When you want to separate system resources from your application resources to avoid conflicts.
When you need to run multiple projects on the same Kubernetes cluster without mixing their resources.
When you want to quickly deploy an app without creating a new namespace.
When you want to understand where your pods and services are running by default.

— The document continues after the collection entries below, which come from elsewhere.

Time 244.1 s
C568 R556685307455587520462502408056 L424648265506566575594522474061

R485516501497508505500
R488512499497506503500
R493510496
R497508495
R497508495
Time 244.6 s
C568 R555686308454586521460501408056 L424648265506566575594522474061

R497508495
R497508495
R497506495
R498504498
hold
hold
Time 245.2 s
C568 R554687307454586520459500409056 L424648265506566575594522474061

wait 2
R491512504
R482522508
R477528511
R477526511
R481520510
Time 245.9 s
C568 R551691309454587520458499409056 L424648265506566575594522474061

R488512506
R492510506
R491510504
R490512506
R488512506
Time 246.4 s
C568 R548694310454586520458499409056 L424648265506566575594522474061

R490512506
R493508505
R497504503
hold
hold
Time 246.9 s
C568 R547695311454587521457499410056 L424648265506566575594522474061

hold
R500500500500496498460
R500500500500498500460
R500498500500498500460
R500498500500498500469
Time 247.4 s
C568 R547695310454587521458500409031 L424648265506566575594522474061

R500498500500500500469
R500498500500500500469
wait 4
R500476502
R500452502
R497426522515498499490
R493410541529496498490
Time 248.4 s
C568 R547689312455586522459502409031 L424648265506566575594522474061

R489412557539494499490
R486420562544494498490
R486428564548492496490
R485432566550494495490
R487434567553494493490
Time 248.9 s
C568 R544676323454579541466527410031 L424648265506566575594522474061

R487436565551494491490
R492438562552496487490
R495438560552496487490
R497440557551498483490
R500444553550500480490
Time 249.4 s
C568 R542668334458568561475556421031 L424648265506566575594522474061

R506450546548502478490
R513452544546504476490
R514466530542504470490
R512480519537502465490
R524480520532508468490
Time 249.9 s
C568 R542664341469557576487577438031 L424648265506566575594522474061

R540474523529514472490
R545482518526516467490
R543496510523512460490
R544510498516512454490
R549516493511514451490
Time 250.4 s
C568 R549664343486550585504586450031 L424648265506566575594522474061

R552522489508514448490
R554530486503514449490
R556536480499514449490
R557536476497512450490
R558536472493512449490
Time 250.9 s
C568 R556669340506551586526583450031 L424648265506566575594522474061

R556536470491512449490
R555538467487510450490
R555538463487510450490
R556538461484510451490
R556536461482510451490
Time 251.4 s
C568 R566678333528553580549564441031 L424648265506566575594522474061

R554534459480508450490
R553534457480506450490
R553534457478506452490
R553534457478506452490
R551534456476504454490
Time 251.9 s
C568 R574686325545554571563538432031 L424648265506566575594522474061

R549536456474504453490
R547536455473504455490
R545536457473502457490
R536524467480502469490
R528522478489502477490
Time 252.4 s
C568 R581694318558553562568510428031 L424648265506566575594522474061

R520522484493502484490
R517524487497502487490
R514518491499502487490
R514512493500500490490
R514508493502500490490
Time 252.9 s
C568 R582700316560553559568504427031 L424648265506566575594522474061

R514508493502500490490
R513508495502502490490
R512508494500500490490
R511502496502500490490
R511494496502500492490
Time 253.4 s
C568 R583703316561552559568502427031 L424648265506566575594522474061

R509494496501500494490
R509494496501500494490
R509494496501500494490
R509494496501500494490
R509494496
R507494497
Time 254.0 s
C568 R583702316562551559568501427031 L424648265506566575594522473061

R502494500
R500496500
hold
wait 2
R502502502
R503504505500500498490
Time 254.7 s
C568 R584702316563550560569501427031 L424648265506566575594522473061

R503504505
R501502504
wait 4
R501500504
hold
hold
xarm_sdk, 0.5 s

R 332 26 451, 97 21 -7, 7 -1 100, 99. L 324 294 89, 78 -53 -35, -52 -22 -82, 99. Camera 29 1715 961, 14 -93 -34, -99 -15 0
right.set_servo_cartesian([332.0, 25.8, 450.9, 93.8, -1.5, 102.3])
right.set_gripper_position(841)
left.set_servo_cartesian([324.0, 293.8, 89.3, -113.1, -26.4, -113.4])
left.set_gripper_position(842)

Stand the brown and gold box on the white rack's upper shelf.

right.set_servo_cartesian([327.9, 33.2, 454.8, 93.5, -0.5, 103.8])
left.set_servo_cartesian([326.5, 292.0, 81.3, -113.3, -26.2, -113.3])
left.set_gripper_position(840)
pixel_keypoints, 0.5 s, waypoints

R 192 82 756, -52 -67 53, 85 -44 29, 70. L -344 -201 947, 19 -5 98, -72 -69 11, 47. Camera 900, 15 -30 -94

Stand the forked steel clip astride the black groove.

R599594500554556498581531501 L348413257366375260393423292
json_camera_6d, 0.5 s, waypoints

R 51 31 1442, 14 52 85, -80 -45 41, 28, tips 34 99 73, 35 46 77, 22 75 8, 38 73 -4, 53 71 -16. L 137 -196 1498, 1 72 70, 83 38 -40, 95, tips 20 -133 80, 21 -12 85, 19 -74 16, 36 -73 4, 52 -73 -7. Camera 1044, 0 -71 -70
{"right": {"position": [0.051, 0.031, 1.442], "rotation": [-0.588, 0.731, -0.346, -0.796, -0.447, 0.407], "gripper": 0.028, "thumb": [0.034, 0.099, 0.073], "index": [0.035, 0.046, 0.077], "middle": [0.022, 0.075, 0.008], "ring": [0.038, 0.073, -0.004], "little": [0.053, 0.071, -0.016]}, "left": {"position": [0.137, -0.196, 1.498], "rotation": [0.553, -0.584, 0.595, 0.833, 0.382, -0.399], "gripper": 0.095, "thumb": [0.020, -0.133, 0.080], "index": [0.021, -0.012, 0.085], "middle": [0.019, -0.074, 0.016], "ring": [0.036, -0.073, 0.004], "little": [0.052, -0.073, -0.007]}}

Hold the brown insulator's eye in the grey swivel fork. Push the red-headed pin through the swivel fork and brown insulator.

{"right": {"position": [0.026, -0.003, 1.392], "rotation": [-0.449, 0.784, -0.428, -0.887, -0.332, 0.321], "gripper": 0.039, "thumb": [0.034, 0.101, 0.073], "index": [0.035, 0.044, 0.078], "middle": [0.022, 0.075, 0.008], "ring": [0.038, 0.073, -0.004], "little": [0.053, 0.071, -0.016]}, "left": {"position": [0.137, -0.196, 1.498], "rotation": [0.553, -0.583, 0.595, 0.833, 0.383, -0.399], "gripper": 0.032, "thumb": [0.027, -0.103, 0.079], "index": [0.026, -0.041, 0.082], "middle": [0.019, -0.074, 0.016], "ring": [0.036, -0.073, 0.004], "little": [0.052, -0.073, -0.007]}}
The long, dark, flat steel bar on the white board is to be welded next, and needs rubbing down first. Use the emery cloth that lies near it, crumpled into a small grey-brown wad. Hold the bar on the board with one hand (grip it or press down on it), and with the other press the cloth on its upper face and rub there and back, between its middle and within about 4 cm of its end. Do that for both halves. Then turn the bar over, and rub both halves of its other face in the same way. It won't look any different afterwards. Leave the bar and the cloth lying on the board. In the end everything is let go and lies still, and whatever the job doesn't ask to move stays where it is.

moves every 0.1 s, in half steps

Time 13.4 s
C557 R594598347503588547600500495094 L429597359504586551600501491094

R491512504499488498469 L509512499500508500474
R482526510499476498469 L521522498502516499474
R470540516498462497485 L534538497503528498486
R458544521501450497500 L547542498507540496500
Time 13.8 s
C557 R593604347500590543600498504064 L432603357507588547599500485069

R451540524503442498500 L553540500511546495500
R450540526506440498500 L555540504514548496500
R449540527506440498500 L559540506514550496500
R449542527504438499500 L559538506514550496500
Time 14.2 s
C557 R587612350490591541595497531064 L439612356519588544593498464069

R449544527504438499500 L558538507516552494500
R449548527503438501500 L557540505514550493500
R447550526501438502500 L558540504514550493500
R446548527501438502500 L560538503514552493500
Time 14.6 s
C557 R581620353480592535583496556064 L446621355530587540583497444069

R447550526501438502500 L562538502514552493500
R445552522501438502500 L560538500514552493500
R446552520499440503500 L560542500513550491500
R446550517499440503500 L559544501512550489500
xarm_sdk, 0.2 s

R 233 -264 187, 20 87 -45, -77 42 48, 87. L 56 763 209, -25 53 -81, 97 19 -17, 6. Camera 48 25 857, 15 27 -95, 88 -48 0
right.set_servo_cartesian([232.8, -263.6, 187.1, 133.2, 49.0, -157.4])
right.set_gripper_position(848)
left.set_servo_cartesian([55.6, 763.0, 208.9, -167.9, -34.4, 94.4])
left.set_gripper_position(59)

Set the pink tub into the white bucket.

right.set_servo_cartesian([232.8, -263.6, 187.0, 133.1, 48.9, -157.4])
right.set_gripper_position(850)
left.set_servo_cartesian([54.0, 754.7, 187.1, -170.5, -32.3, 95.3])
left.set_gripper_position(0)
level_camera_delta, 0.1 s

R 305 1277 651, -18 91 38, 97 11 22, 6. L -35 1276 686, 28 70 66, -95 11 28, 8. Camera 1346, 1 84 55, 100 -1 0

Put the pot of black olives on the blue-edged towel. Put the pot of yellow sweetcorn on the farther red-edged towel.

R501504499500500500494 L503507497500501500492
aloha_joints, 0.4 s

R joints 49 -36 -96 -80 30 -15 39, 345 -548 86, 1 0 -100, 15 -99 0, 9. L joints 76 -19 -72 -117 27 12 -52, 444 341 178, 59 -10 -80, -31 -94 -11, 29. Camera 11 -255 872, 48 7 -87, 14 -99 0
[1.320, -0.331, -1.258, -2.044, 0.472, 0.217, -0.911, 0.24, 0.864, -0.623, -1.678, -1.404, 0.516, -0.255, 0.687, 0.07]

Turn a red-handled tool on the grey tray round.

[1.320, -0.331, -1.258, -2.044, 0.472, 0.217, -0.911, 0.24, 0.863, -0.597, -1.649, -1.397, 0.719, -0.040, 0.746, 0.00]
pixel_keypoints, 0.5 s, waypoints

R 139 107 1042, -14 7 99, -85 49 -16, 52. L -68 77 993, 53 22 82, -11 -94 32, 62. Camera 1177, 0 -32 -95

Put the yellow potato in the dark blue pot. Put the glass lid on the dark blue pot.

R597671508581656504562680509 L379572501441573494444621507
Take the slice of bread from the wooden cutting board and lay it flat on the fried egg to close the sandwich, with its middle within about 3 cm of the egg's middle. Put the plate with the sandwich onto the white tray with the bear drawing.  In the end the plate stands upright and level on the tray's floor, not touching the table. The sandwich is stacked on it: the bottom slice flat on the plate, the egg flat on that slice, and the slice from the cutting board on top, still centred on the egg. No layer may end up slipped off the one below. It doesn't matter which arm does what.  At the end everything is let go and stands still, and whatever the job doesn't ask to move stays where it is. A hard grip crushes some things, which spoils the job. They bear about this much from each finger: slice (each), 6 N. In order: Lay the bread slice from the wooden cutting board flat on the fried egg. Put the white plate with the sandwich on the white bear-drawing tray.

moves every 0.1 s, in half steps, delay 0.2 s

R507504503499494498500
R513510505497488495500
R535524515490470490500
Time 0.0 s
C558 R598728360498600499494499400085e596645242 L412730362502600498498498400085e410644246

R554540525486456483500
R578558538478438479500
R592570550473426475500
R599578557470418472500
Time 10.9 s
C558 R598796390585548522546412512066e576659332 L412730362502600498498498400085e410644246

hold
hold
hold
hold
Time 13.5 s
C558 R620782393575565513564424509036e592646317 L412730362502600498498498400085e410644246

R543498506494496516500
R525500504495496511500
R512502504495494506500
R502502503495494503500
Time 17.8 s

When troubleshooting, to know which namespace your resources belong to.
Commands
This command lists all namespaces in the Kubernetes cluster, showing the default ones included.
Terminal
kubectl get namespaces
Expected OutputExpected
NAME STATUS AGE default Active 10d kube-system Active 10d kube-public Active 10d kube-node-lease Active 10d
This command shows all pods running in the default namespace, which is where resources go if no namespace is specified.
Terminal
kubectl get pods -n default
Expected OutputExpected
NAME READY STATUS RESTARTS AGE my-app-pod-1234567890 1/1 Running 0 2d
-n - Specifies the namespace to look in
This command creates a pod named my-nginx in the default namespace because no namespace is specified.
Terminal
kubectl run my-nginx --image=nginx --restart=Never
Expected OutputExpected
pod/my-nginx created
--restart=Never - Creates a pod instead of a deployment
This command lists pods in the default namespace by default, showing the pod created in the previous step.
Terminal
kubectl get pods
Expected OutputExpected
NAME READY STATUS RESTARTS AGE my-nginx 1/1 Running 0 10s
Key Concept

If you remember nothing else from this pattern, remember: Kubernetes uses the default namespace automatically when you don't specify one, so your resources go there unless you say otherwise.

Common Mistakes
Not specifying the namespace and expecting the resource to be in a custom namespace.
Kubernetes puts resources in the default namespace if no namespace is given, so your resource won't be where you expect.
Always use the -n flag with kubectl commands to specify the namespace if you want to work outside the default.
Trying to find resources without checking the namespace first.
Resources in other namespaces won't show up unless you specify the namespace or use --all-namespaces.
Use kubectl get pods -n your-namespace or kubectl get pods --all-namespaces to find resources.
Summary
The default namespace is where Kubernetes puts resources if no namespace is specified.
Use 'kubectl get namespaces' to see all namespaces including default ones.
Use the -n flag to specify namespaces when managing resources.